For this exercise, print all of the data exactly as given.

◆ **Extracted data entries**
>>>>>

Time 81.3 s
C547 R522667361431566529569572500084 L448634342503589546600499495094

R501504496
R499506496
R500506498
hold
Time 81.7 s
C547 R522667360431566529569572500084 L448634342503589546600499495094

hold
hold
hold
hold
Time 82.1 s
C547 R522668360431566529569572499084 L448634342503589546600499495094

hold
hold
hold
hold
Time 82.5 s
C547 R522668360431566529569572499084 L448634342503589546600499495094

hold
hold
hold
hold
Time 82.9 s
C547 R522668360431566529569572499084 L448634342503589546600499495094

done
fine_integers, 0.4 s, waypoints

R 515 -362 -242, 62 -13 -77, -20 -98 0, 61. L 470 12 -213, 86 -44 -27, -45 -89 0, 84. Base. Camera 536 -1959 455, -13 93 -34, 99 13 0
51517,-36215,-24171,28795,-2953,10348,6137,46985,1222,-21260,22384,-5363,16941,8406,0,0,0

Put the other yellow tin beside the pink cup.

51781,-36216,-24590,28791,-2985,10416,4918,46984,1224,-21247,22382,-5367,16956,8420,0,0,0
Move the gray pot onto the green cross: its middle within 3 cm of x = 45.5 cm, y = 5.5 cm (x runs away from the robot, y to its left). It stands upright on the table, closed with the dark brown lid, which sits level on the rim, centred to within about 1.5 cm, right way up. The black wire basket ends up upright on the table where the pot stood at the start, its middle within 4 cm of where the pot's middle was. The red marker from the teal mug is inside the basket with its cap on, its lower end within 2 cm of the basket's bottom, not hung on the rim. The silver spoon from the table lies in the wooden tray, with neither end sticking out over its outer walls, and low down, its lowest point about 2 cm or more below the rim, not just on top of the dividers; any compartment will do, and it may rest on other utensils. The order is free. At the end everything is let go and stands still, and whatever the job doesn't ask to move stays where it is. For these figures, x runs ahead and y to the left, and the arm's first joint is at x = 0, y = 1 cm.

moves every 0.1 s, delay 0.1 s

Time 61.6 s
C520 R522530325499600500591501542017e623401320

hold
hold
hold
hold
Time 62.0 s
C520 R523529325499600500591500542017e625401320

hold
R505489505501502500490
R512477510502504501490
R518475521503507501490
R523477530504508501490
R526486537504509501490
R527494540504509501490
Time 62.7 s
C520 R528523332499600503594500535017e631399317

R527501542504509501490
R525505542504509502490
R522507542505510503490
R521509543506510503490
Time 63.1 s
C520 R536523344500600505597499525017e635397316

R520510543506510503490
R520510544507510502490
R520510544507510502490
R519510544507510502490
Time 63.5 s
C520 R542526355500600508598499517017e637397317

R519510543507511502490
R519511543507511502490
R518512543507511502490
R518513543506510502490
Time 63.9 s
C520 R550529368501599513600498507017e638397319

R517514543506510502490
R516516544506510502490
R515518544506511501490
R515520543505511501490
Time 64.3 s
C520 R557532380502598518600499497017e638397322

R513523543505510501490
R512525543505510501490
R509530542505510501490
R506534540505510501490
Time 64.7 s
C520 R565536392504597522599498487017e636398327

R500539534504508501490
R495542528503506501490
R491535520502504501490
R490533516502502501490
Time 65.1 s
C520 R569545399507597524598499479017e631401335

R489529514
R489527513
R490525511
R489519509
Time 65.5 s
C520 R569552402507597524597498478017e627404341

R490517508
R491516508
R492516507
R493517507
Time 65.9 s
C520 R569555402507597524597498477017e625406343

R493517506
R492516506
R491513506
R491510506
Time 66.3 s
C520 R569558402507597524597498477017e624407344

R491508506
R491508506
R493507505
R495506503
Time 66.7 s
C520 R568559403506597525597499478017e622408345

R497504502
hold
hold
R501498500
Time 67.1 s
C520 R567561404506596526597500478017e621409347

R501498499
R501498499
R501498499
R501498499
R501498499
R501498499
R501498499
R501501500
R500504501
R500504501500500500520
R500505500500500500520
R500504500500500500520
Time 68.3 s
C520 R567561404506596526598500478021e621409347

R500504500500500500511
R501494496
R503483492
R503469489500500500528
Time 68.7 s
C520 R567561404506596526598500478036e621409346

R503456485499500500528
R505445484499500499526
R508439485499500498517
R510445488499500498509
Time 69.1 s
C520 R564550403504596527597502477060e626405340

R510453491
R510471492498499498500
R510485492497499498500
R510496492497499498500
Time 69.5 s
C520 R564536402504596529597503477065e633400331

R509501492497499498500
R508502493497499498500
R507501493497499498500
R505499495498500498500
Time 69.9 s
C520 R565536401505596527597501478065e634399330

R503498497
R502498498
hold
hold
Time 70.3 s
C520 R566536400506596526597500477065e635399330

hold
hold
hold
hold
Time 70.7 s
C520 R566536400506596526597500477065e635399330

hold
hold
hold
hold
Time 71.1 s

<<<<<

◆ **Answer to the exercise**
Time 81.3 s
C547 R522667361431566529569572500084 L448634342503589546600499495094

R501504496
R499506496
R500506498
hold
Time 81.7 s
C547 R522667360431566529569572500084 L448634342503589546600499495094

hold
hold
hold
hold
Time 82.1 s
C547 R522668360431566529569572499084 L448634342503589546600499495094

hold
hold
hold
hold
Time 82.5 s
C547 R522668360431566529569572499084 L448634342503589546600499495094

hold
hold
hold
hold
Time 82.9 s
C547 R522668360431566529569572499084 L448634342503589546600499495094

done
fine_integers, 0.4 s, waypoints

R 515 -362 -242, 62 -13 -77, -20 -98 0, 61. L 470 12 -213, 86 -44 -27, -45 -89 0, 84. Base. Camera 536 -1959 455, -13 93 -34, 99 13 0
51517,-36215,-24171,28795,-2953,10348,6137,46985,1222,-21260,22384,-5363,16941,8406,0,0,0

Put the other yellow tin beside the pink cup.

51781,-36216,-24590,28791,-2985,10416,4918,46984,1224,-21247,22382,-5367,16956,8420,0,0,0
Move the gray pot onto the green cross: its middle within 3 cm of x = 45.5 cm, y = 5.5 cm (x runs away from the robot, y to its left). It stands upright on the table, closed with the dark brown lid, which sits level on the rim, centred to within about 1.5 cm, right way up. The black wire basket ends up upright on the table where the pot stood at the start, its middle within 4 cm of where the pot's middle was. The red marker from the teal mug is inside the basket with its cap on, its lower end within 2 cm of the basket's bottom, not hung on the rim. The silver spoon from the table lies in the wooden tray, with neither end sticking out over its outer walls, and low down, its lowest point about 2 cm or more below the rim, not just on top of the dividers; any compartment will do, and it may rest on other utensils. The order is free. At the end everything is let go and stands still, and whatever the job doesn't ask to move stays where it is. For these figures, x runs ahead and y to the left, and the arm's first joint is at x = 0, y = 1 cm.

moves every 0.1 s, delay 0.1 s

Time 61.6 s
C520 R522530325499600500591501542017e623401320

hold
hold
hold
hold
Time 62.0 s
C520 R523529325499600500591500542017e625401320

hold
R505489505501502500490
R512477510502504501490
R518475521503507501490
R523477530504508501490
R526486537504509501490
R527494540504509501490
Time 62.7 s
C520 R528523332499600503594500535017e631399317

R527501542504509501490
R525505542504509502490
R522507542505510503490
R521509543506510503490
Time 63.1 s
C520 R536523344500600505597499525017e635397316

R520510543506510503490
R520510544507510502490
R520510544507510502490
R519510544507510502490
Time 63.5 s
C520 R542526355500600508598499517017e637397317

R519510543507511502490
R519511543507511502490
R518512543507511502490
R518513543506510502490
Time 63.9 s
C520 R550529368501599513600498507017e638397319

R517514543506510502490
R516516544506510502490
R515518544506511501490
R515520543505511501490
Time 64.3 s
C520 R557532380502598518600499497017e638397322

R513523543505510501490
R512525543505510501490
R509530542505510501490
R506534540505510501490
Time 64.7 s
C520 R565536392504597522599498487017e636398327

R500539534504508501490
R495542528503506501490
R491535520502504501490
R490533516502502501490
Time 65.1 s
C520 R569545399507597524598499479017e631401335

R489529514
R489527513
R490525511
R489519509
Time 65.5 s
C520 R569552402507597524597498478017e627404341

R490517508
R491516508
R492516507
R493517507
Time 65.9 s
C520 R569555402507597524597498477017e625406343

R493517506
R492516506
R491513506
R491510506
Time 66.3 s
C520 R569558402507597524597498477017e624407344

R491508506
R491508506
R493507505
R495506503
Time 66.7 s
C520 R568559403506597525597499478017e622408345

R497504502
hold
hold
R501498500
Time 67.1 s
C520 R567561404506596526597500478017e621409347

R501498499
R501498499
R501498499
R501498499
R501498499
R501498499
R501498499
R501501500
R500504501
R500504501500500500520
R500505500500500500520
R500504500500500500520
Time 68.3 s
C520 R567561404506596526598500478021e621409347

R500504500500500500511
R501494496
R503483492
R503469489500500500528
Time 68.7 s
C520 R567561404506596526598500478036e621409346

R503456485499500500528
R505445484499500499526
R508439485499500498517
R510445488499500498509
Time 69.1 s
C520 R564550403504596527597502477060e626405340

R510453491
R510471492498499498500
R510485492497499498500
R510496492497499498500
Time 69.5 s
C520 R564536402504596529597503477065e633400331

R509501492497499498500
R508502493497499498500
R507501493497499498500
R505499495498500498500
Time 69.9 s
C520 R565536401505596527597501478065e634399330

R503498497
R502498498
hold
hold
Time 70.3 s
C520 R566536400506596526597500477065e635399330

hold
hold
hold
hold
Time 70.7 s
C520 R566536400506596526597500477065e635399330

hold
hold
hold
hold
Time 71.1 s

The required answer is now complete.